Soso Jabidze

Personal information
- Full name: Soso Jabidze
- Nationality: Georgia
- Born: 14 August 1987 (age 39) Mayakovsky, Georgian SSR, Soviet Union
- Height: 1.83 m (6 ft 0 in)
- Weight: 96 kg (212 lb)

Sport
- Style: Greco-Roman
- Coach: Merab Tartshia

Medal record
Men's Greco-Roman wrestling
Representing Georgia
European Championships
| Bronze medal – third place | 2010 Baku | 96 kg |

= Soso Jabidze =

Georgian Greco-Roman wrestler

Soso Jabidze (სოსო ჯაბიძე; born 14 August 1987 in Mayakovsky) is an amateur Georgian Greco-Roman wrestler, who competes in the men's heavyweight category. He won a bronze medal in his division at the 2010 European Wrestling Championships in Baku, Azerbaijan.

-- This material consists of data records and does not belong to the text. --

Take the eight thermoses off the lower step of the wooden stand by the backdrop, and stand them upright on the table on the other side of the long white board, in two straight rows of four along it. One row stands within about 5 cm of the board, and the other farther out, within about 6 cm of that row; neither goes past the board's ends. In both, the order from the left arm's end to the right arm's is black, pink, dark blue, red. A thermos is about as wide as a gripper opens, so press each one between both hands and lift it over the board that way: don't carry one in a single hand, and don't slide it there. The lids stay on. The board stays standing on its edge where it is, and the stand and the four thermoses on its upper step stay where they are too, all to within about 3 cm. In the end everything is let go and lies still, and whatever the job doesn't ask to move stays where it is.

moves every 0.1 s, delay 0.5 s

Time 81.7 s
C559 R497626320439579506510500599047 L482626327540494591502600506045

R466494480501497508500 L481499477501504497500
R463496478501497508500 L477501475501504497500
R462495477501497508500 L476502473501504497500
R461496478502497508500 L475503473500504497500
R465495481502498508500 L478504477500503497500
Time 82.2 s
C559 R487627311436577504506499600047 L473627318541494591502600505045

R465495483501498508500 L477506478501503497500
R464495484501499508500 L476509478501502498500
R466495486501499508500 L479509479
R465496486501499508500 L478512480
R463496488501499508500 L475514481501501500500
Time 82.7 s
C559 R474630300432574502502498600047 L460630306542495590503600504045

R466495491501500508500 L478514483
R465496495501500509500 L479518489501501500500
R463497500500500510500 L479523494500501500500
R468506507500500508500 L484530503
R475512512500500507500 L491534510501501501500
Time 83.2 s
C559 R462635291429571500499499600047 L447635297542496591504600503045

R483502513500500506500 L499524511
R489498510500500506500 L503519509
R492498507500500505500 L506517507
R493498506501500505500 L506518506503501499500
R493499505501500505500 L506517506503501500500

Jabidze represented Georgia at the 2012 Summer Olympics in London, where he competed in the men's 96 kg class. He received a bye for the preliminary round of sixteen match, before losing out to Albanian-born Bulgarian wrestler and world champion Elis Guri, with a three-set technical score (0–2, 1–0, 0–1), and a classification point score of 1–3.